SELECT i.title, i.state
FROM github.search_issues('is:open label:bug', 50) AS i
WHERE i.state = 'open';Functions are either builtin (shipped with Pawrly) or declared in pawrly.yaml. A declared function is either attached to a source (inheriting its connection and auth) or standalone (with its own namespace, kind, and config).
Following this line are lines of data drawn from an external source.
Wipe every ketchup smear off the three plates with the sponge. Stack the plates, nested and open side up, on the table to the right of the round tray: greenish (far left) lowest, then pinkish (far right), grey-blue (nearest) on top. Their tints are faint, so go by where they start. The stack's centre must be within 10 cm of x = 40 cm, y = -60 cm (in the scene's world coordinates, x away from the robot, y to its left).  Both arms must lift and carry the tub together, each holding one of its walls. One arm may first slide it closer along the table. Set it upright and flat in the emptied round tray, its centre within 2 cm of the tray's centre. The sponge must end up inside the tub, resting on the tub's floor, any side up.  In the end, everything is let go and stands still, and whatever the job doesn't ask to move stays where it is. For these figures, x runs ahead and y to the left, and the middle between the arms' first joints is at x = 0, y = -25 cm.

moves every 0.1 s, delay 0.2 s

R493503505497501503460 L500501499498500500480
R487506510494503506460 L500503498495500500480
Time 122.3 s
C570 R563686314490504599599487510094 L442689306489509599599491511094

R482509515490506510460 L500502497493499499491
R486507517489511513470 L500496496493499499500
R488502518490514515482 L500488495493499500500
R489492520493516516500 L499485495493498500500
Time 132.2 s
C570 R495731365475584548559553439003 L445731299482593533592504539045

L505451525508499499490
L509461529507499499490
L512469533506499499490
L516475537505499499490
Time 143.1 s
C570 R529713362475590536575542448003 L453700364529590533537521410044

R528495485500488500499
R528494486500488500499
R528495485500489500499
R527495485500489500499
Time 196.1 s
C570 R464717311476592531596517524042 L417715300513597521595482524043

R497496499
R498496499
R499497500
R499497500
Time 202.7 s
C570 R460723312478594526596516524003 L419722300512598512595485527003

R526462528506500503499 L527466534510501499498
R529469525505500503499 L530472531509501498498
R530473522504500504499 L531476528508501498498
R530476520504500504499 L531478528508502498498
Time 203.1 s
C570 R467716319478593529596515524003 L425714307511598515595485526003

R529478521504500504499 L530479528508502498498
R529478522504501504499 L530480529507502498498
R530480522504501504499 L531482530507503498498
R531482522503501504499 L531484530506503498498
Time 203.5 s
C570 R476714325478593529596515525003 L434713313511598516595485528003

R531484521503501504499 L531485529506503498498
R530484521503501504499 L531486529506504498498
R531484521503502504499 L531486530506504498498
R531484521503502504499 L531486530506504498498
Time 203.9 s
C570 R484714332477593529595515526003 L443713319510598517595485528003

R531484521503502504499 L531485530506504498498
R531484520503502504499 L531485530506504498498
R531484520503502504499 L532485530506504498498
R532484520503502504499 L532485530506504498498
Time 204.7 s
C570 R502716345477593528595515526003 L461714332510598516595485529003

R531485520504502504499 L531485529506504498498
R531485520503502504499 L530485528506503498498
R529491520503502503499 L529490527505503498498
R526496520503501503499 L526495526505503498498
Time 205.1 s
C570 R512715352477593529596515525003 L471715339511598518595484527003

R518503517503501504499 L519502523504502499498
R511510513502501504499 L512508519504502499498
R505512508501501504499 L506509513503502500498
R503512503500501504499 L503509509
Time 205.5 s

Calling functions from SQL
-- simple call
SELECT * FROM github.search_issues('is:open label:bug', 50);
-- alias, join, post-filter (WHERE applies on top of the function result)
SELECT i.title
FROM github.search_issues('is:open', 100) AS i
JOIN github.pulls p ON p.number = i.number
WHERE i.user_login <> 'dependabot[bot]';
-- CTEs / subqueries / UNION branches all work
WITH hot AS (SELECT * FROM github.search_issues('label:p0', 20))
SELECT count(*) FROM hot;
-- builtin
SELECT file_name, size_bytes FROM file.glob('./data/*.parquet') ORDER BY 1;Rules:
- Positional arguments only, matched against the declared order. Trailing optional/defaulted arguments may be omitted.
- Arguments must be literals (strings, numbers, booleans, including negatives). Column references and expressions are rejected at plan time, a DataFusion constraint on table-function args. Use the CLI / MCP named-arg forms when you want name=value ergonomics.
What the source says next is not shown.